Cet héritage d’attitudes biaisées perdure. Elizabeth Comen a cité des exemples concrets : les médecins sont deux fois plus susceptibles de discuter de dysfonctionnements sexuels avec des patients masculins atteints de cancer qu’avec leurs homologues féminines. De même, dans le domaine de la chirurgie esthétique, des témoignages font état de suggestions récurrentes d’implants mammaires plus volumineux par des chirurgiens hommes. Plus grave encore, des femmes souffrant d’anxiété sont parfois surdiagnostiquées, masquant ainsi des problèmes de santé sous-jacents légitimes.

Elle a partagé le cas d’une patiente de 34 ans atteinte d’un cancer du sein métastatique. Malgré un contexte de traumatisme et d’isolement familial, le traitement avait permis de réduire significativement la maladie. Cependant, lors d’une infection à la COVID-19, la patiente a présenté des symptômes neurologiques (bégaiement, tremblements) qui ont été mis sur le compte de l’anxiété. Ce n’est qu’après l’insistance d’Elizabeth Comen pour une consultation neurologique que la situation a pu être réévaluée. Comen a alors partagé une autre observation troublante : une autre patiente COVID, sans antécédents d’anxiété, s’automutilait physiquement. Ces cas ont soulevé des questions sur les atteintes neurologiques potentiellement ignorées chez les femmes, rappelant d’autres situations, comme l’endométriose, où les symptômes sont trop souvent attribués à un « tout est dans votre tête », faute d’investissements suffisants pour comprendre ces pathologies.
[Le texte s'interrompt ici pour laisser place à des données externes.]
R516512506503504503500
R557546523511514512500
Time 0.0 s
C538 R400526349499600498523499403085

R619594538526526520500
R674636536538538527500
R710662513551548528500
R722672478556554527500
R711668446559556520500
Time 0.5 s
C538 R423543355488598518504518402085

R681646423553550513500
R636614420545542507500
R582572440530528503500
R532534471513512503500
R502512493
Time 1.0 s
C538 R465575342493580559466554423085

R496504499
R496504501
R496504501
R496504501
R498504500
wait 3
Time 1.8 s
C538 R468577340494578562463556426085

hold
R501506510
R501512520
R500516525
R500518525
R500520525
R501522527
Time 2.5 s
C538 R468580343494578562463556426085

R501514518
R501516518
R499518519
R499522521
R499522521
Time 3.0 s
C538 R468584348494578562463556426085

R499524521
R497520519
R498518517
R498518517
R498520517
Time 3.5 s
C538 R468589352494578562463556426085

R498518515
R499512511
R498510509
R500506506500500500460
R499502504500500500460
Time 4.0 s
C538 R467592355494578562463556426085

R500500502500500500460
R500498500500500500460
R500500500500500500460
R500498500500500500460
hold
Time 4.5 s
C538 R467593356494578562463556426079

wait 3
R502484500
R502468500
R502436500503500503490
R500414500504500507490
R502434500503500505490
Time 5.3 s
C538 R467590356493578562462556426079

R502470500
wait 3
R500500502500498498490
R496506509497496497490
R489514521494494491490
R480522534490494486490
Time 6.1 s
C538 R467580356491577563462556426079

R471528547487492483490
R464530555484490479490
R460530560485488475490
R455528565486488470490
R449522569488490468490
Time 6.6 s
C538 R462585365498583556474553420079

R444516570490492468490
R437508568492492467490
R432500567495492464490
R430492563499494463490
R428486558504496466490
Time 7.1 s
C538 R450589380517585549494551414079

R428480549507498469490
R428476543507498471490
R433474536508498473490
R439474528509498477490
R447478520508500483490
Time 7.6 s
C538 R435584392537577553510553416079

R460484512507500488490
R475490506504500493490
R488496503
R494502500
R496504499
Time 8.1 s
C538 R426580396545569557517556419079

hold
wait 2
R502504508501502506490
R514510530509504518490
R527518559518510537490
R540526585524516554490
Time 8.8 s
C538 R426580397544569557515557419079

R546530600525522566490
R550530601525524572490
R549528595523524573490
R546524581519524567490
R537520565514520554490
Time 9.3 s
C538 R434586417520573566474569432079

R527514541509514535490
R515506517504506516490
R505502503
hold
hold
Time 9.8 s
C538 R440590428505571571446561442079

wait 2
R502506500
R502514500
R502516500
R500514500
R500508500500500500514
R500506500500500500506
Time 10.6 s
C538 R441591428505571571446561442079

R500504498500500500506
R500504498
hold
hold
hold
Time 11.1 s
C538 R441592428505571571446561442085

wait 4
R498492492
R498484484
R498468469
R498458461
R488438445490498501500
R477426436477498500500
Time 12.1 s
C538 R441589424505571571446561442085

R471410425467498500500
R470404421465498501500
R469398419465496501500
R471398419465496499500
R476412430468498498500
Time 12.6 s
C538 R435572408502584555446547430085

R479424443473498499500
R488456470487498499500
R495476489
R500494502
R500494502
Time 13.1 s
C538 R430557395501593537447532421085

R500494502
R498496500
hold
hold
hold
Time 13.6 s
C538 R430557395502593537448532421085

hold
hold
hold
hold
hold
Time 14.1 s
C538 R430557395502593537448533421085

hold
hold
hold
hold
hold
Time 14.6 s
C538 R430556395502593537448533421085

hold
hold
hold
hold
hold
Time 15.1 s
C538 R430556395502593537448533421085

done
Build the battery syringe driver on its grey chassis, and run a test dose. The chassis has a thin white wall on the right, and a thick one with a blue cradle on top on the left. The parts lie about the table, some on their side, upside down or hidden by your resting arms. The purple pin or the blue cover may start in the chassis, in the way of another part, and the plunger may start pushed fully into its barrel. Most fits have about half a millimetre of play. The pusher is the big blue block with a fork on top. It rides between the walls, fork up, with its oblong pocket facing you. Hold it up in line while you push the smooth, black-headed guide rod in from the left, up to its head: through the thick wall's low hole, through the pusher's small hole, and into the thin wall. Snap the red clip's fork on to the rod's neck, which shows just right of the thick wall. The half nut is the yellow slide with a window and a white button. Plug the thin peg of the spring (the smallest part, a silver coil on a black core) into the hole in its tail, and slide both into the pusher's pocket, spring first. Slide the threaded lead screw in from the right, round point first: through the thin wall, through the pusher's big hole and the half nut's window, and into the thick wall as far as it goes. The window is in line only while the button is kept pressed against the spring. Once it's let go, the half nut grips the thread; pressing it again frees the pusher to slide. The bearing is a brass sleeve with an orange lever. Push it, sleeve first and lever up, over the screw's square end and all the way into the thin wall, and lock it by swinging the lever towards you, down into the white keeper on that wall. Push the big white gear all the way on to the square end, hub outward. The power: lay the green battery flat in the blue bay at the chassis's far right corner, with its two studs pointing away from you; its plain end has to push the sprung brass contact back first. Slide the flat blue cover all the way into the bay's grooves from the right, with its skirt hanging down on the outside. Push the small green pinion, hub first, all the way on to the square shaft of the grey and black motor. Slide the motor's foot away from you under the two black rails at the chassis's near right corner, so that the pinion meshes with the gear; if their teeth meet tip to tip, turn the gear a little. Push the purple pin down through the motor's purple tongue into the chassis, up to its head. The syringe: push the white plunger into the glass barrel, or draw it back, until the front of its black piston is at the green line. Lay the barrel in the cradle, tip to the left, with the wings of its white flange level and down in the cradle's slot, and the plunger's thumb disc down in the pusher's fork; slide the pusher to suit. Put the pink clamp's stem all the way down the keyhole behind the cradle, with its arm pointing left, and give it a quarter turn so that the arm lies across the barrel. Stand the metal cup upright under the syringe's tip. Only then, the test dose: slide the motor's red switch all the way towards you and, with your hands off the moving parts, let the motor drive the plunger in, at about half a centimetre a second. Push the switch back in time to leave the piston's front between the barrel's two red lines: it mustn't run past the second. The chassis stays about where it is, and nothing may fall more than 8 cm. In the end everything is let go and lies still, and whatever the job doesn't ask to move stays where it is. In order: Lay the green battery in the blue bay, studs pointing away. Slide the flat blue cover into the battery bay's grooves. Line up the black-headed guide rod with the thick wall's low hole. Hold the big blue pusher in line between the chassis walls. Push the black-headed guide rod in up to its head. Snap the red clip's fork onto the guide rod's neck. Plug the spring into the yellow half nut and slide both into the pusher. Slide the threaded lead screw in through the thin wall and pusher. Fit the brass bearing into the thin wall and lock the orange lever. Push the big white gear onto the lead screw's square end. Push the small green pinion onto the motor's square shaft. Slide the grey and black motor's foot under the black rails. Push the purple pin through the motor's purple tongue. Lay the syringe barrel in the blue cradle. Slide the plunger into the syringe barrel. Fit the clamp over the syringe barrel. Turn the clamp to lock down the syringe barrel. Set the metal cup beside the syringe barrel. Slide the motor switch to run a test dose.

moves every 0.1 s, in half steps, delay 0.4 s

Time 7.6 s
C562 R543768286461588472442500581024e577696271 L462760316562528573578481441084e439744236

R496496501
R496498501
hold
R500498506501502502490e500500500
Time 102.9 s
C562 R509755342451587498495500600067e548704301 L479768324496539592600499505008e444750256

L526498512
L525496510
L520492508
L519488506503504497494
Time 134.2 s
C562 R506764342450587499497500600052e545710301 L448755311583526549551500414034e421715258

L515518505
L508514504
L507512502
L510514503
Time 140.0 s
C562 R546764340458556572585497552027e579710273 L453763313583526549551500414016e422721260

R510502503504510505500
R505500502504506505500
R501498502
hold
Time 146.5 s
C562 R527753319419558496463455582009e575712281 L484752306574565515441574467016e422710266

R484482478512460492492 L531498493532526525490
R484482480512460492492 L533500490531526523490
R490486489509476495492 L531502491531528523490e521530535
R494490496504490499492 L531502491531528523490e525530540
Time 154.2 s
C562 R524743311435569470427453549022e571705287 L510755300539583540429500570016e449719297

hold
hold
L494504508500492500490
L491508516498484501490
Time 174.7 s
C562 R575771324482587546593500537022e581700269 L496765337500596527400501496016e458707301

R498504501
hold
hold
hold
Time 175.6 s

Le tableau de la santé féminine n’est cependant pas entièrement sombre. Les avancées ayant amélioré la santé de la population en général, telles que l’assainissement, la vaccination et les antibiotiques, ont également bénéficié aux femmes. Ces dernières jouissent d’une espérance de vie plus longue que les hommes à l’échelle mondiale. Deborah Kado, professeure de médecine et cheffe de la recherche gériatrique à la faculté de médecine de l’université de Stanford, a précisé qu’une jeune fille née aujourd’hui peut espérer vivre jusqu’à 100 ans, soit des décennies de plus qu’il y a un siècle. Néanmoins, cette longévité accrue a un revers : les femmes peuvent s’attendre à passer 12 à 15 années de leur vie en mauvaise santé, une période significativement plus longue que celle des hommes.

Colin Hill, co-fondateur et PDG d’Aitia, une entreprise spécialisée dans l’utilisation de l’intelligence artificielle (IA) pour le développement de nouvelles thérapies, a exprimé un optimisme prudent quant à l’avenir. Il a rappelé que la science médicale ne comprend actuellement les mécanismes fondamentaux des maladies – l’interaction entre gènes et protéines – que pour environ 5% des pathologies. Les puissants outils d’IA développés et déployés aujourd’hui ont le potentiel de révolutionner le paysage médical et d’améliorer notre compréhension des 95% restants.

« Nous sommes maintenant au bord d’un véritable changement dans un certain nombre de maladies, en particulier celles qui touchent particulièrement les femmes, parce que nous avons maintenant la possibilité de commencer à procéder à une ingénierie inverse du système complexe actuel d’interactions de gènes et de protéines qui déterminent les résultats cliniques », a conclu Hill.